Arcos que enfeitam os desejos I: Primeiro abre os olhos de todas as partes do corpo.



Acordei tendo a cabeça latejando. Parecia que por trás dos olhos acontecia uma explosão. Podia ser meu pensamento em erupção. Podia ser uma doença grave em curso. Na verdade pode ser os dois, a soma deles, ou os pensamentos causando doença .Pode ser doença causando pensamento, que também pode ser os pensamentos afoitos para saírem produzindo um sobressalto na mente, fazendo com que brote no pensar uma sensação de estar doente, como se uma víbora o tivesse envenenado e caso não fosse colocado pra fora rápido,  e eu já caminharia para o fim do que pensei. Pode ser a forma do corpo gritar por visibilidade. A forma que ele encontrou pra avisar de que a mente é o corpo e não devo achar que a mente é uma entidade que dirige o corpo.
Foi assim que vislumbrei a morte. Tive medo, confesso. Carregou meus sentidos, tirou o meu sono. Despertou os meus dedos que tatearam o que estivesse mais próximo. Encontraram. Começaram a desenhar palavras sobre a cama, tentando gravar frases nos lençóis.  Dei-me conta que o  movimento era meu  -vontade minha. Alguns segundos antes estava olhando um desejo fora de mim. Levantei rápido e passeie no quarto com a atmosfera quente e carregada. Fui de encontro a estante de livros, no anseio de pegar algo que me acalmasse. Foi quando caiu por entre minhas mãos, Fluxo-Fluema da Hilda Hilst, e quando o abri algo se fez visível. Uma folha com palavras apressadas saltando do branco. Eram meus escritos. Pois é, pessoas, também quis que fossem os escritos de outros, um recado de alguém, tinha esperança em algo vindo de alguém. Isso mesmo, me enganei, era meu e teria que encarar-me.

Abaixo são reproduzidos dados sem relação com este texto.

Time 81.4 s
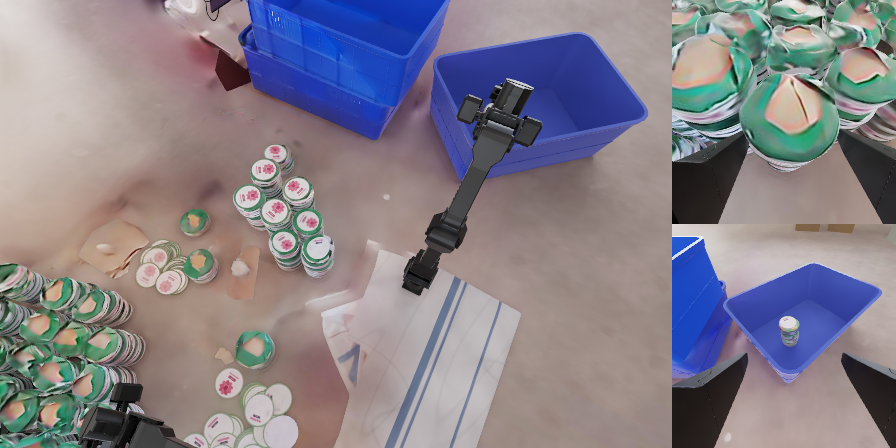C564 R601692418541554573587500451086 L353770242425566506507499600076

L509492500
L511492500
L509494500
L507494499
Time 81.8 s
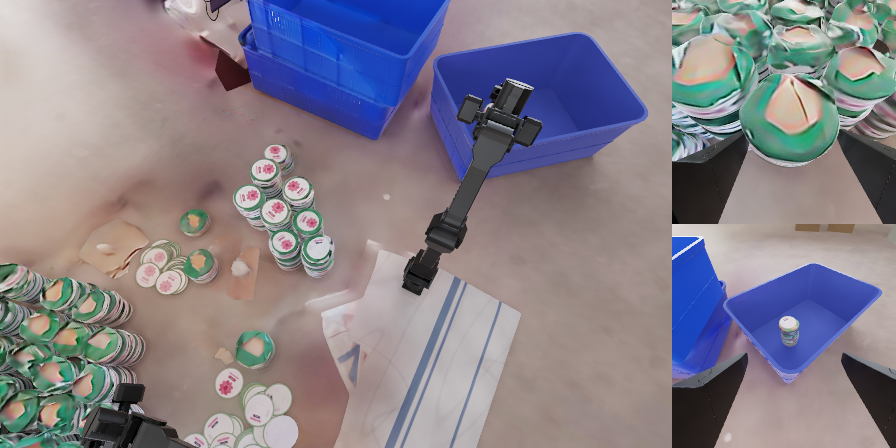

Lendo aquilo percebi que o medo da morte sempre esteve presente em mim. E o medo não vem do julgamento divino. Não acredito em uma entidade além de nós capaz de nos redimir e salvar. Mentira, eu não sei no que acredito, eu sei o que eu sinto e continuarei caminhando por meio disso.Voltando à folha, uma frase no alto reverberava : Arcos que enfeitam desejos. No final dos escritos se encontrava uma frase grifada e circulada, sem muito se conectar com o resto das palavras, à principio. Estava rascunhado assim: Veneno que compõe o corpo e acaba atravessado nos sentidos.